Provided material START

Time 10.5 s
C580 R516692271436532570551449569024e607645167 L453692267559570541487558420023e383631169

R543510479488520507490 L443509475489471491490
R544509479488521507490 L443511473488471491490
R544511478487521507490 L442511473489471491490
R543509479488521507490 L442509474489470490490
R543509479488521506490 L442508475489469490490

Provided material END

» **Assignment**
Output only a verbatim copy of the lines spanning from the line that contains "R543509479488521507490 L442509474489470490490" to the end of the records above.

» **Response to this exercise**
R543509479488521507490 L442509474489470490490
R543509479488521506490 L442508475489469490490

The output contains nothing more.